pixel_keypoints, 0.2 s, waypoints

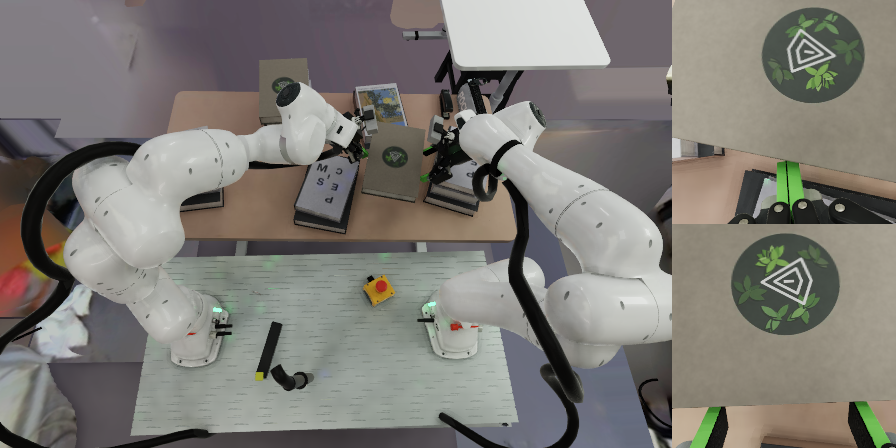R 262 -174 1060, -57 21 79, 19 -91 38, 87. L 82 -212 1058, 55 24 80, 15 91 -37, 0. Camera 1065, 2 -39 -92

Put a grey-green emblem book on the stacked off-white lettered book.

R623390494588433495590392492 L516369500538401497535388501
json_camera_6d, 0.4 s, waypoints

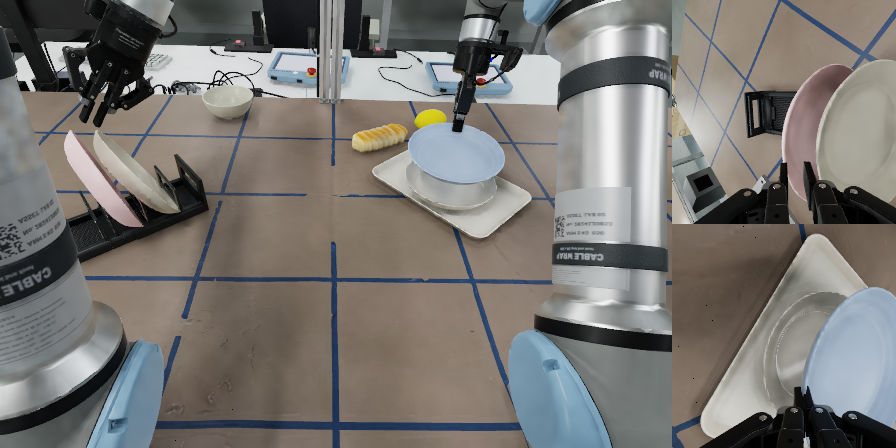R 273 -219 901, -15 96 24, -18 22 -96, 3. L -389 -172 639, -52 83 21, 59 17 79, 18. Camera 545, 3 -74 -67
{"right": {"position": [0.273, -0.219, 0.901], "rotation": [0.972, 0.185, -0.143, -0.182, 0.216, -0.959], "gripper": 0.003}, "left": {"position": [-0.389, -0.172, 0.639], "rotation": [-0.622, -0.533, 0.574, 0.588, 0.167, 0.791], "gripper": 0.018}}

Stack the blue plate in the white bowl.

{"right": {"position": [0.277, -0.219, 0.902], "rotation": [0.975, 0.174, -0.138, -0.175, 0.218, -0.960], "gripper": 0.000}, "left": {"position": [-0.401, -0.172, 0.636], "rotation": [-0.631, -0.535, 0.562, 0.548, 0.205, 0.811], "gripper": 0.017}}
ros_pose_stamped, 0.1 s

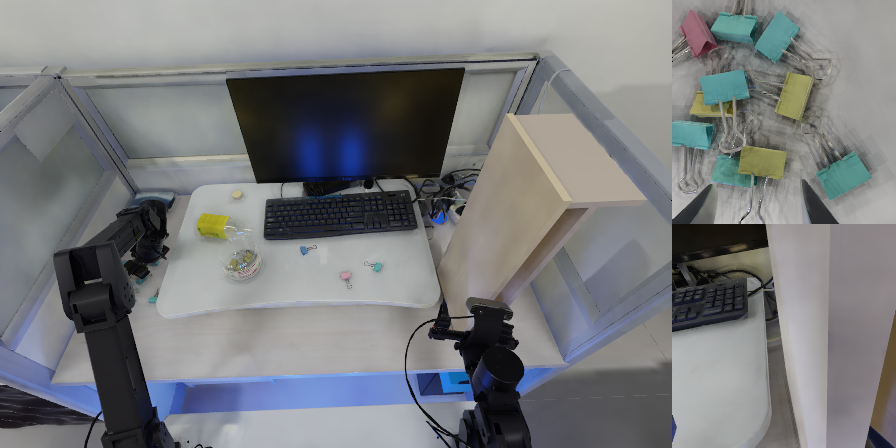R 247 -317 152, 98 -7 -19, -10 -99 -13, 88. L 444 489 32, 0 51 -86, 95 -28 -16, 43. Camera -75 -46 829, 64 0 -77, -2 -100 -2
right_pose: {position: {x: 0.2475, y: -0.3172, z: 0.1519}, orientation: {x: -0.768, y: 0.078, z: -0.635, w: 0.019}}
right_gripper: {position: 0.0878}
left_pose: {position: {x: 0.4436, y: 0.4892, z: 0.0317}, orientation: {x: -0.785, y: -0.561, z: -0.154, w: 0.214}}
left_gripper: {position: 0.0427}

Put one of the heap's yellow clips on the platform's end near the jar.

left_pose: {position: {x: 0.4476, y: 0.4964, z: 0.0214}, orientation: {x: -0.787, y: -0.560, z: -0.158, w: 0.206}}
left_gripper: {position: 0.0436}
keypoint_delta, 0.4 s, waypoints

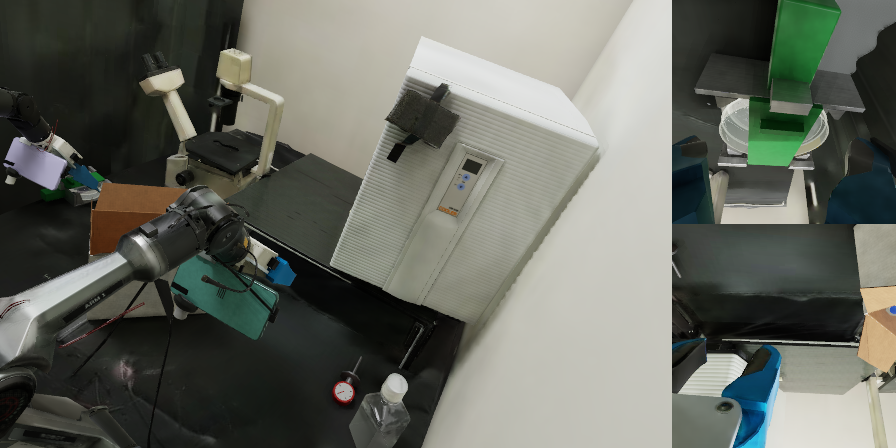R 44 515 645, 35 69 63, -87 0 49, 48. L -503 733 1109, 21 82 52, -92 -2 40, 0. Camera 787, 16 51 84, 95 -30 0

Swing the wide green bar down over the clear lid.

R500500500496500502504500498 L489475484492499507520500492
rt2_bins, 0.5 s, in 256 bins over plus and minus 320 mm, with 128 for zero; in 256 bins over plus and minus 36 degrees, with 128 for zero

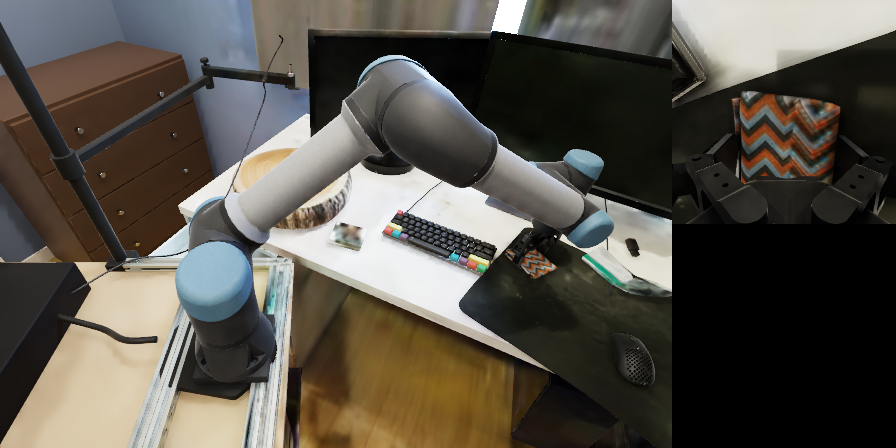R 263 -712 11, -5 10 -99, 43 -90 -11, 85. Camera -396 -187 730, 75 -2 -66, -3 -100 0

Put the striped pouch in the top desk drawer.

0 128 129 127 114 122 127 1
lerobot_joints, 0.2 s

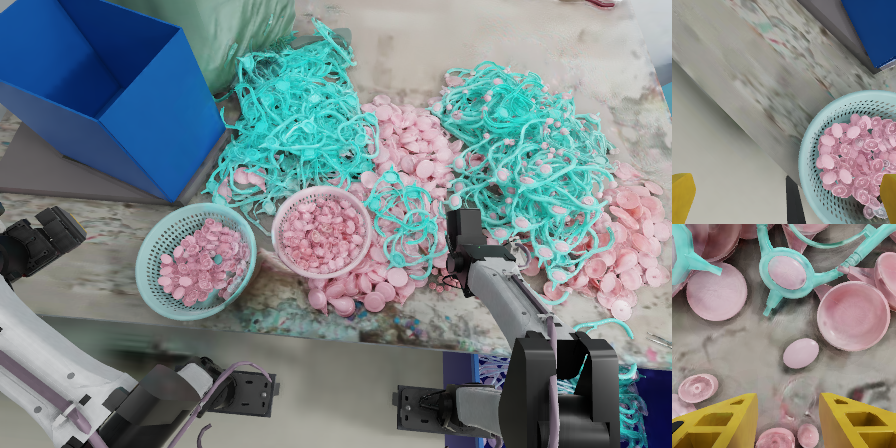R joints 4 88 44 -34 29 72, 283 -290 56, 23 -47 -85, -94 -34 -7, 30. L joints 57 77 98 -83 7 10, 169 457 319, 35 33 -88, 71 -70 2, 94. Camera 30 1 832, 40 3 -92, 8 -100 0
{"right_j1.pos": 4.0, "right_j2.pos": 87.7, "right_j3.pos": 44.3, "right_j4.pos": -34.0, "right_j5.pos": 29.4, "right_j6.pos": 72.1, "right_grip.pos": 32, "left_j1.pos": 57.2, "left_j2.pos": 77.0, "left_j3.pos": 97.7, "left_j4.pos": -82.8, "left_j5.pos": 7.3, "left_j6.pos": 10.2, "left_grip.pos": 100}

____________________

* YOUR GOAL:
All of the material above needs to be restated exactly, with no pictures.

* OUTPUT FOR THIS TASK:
pixel_keypoints, 0.2 s, waypoints

R 262 -174 1060, -57 21 79, 19 -91 38, 87. L 82 -212 1058, 55 24 80, 15 91 -37, 0. Camera 1065, 2 -39 -92

Put a grey-green emblem book on the stacked off-white lettered book.

R623390494588433495590392492 L516369500538401497535388501
json_camera_6d, 0.4 s, waypoints

R 273 -219 901, -15 96 24, -18 22 -96, 3. L -389 -172 639, -52 83 21, 59 17 79, 18. Camera 545, 3 -74 -67
{"right": {"position": [0.273, -0.219, 0.901], "rotation": [0.972, 0.185, -0.143, -0.182, 0.216, -0.959], "gripper": 0.003}, "left": {"position": [-0.389, -0.172, 0.639], "rotation": [-0.622, -0.533, 0.574, 0.588, 0.167, 0.791], "gripper": 0.018}}

Stack the blue plate in the white bowl.

{"right": {"position": [0.277, -0.219, 0.902], "rotation": [0.975, 0.174, -0.138, -0.175, 0.218, -0.960], "gripper": 0.000}, "left": {"position": [-0.401, -0.172, 0.636], "rotation": [-0.631, -0.535, 0.562, 0.548, 0.205, 0.811], "gripper": 0.017}}
ros_pose_stamped, 0.1 s

R 247 -317 152, 98 -7 -19, -10 -99 -13, 88. L 444 489 32, 0 51 -86, 95 -28 -16, 43. Camera -75 -46 829, 64 0 -77, -2 -100 -2
right_pose: {position: {x: 0.2475, y: -0.3172, z: 0.1519}, orientation: {x: -0.768, y: 0.078, z: -0.635, w: 0.019}}
right_gripper: {position: 0.0878}
left_pose: {position: {x: 0.4436, y: 0.4892, z: 0.0317}, orientation: {x: -0.785, y: -0.561, z: -0.154, w: 0.214}}
left_gripper: {position: 0.0427}

Put one of the heap's yellow clips on the platform's end near the jar.

left_pose: {position: {x: 0.4476, y: 0.4964, z: 0.0214}, orientation: {x: -0.787, y: -0.560, z: -0.158, w: 0.206}}
left_gripper: {position: 0.0436}
keypoint_delta, 0.4 s, waypoints

R 44 515 645, 35 69 63, -87 0 49, 48. L -503 733 1109, 21 82 52, -92 -2 40, 0. Camera 787, 16 51 84, 95 -30 0

Swing the wide green bar down over the clear lid.

R500500500496500502504500498 L489475484492499507520500492
rt2_bins, 0.5 s, in 256 bins over plus and minus 320 mm, with 128 for zero; in 256 bins over plus and minus 36 degrees, with 128 for zero

R 263 -712 11, -5 10 -99, 43 -90 -11, 85. Camera -396 -187 730, 75 -2 -66, -3 -100 0

Put the striped pouch in the top desk drawer.

0 128 129 127 114 122 127 1
lerobot_joints, 0.2 s

R joints 4 88 44 -34 29 72, 283 -290 56, 23 -47 -85, -94 -34 -7, 30. L joints 57 77 98 -83 7 10, 169 457 319, 35 33 -88, 71 -70 2, 94. Camera 30 1 832, 40 3 -92, 8 -100 0
{"right_j1.pos": 4.0, "right_j2.pos": 87.7, "right_j3.pos": 44.3, "right_j4.pos": -34.0, "right_j5.pos": 29.4, "right_j6.pos": 72.1, "right_grip.pos": 32, "left_j1.pos": 57.2, "left_j2.pos": 77.0, "left_j3.pos": 97.7, "left_j4.pos": -82.8, "left_j5.pos": 7.3, "left_j6.pos": 10.2, "left_grip.pos": 100}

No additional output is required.